One of the many secrets Cheng shares with us is although math may be difficult, it is actually there to make things easier. Most of us hated word problems in school so much that they have now become a popular joke. Who buys 60 watermelons and 30 zucchinis? But math allows us to ignore the unimportant information (that we have watermelons and zucchinis) and focus on the important information (60+30). Math takes a complicated sentence and turns it into a simple equation.
The second half of the book focuses on Cheng’s area of specialty: category theory. If mathematics is about making hard things easier, Cheng terms category theory the “mathematics of mathematics” because it makes the study of math easier.
Category theory studies not just mathematical objects themselves, but in relation to other objects. The same way a list of cities becomes a map by showing us where the cities are in relation to one another, category theory combines different areas of math into one by studying the relationship between them.
But we can’t just look at any old relationships, we have to focus on useful relationships. Category theory’s job is to keep the useful bits of mathematical information and remove the useless, much in the way math does with a word problem.

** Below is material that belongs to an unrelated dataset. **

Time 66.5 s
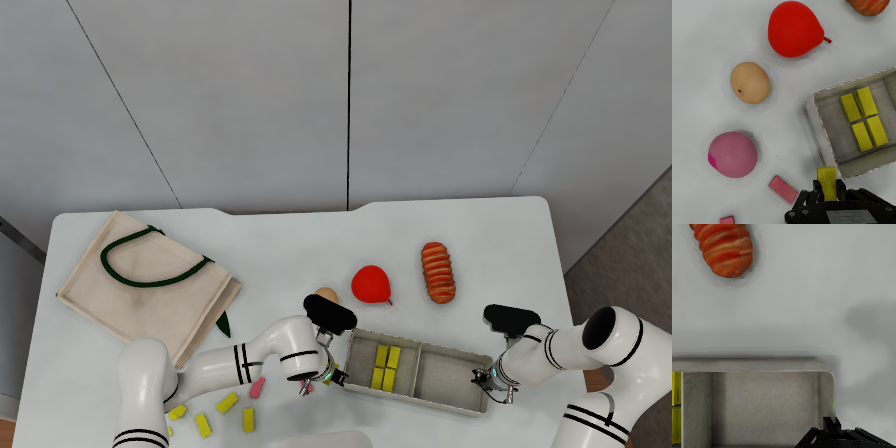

I find Cheng’s perspective insightful and illuminating. She is able to verbalize something I understood but was unable to voice: the process of stripping away the useless information to make an equation is generally the difficult part of math. But once you get past that, math can be satisfyingly simple.
No reader is going to walk away from this book with the ability to do math they couldn’t do before. If that is what you’re looking for, I recommend a textbook. But you will walk away with a sense of awe for the beauty of math, and delight in the fun of it. It’s a perfect book for anyone who wants a flavor of what higher mathematics is all about, as well as for mathematicians to hear a fresh perspective on viewing and teaching mathematics.
If this review feels a bit heavy on the math, that is because I wrote it for a class. If you glazed over the math parts, the tldr is that I really love this book. I think Cheng does a great job of explaining the all the things that I love about math to a wider audience. It is exactly the kind of book I want to share whenever somebody asks me what a mathematician actually does. So if you are ever interested in reading about math, this is the book to pick up.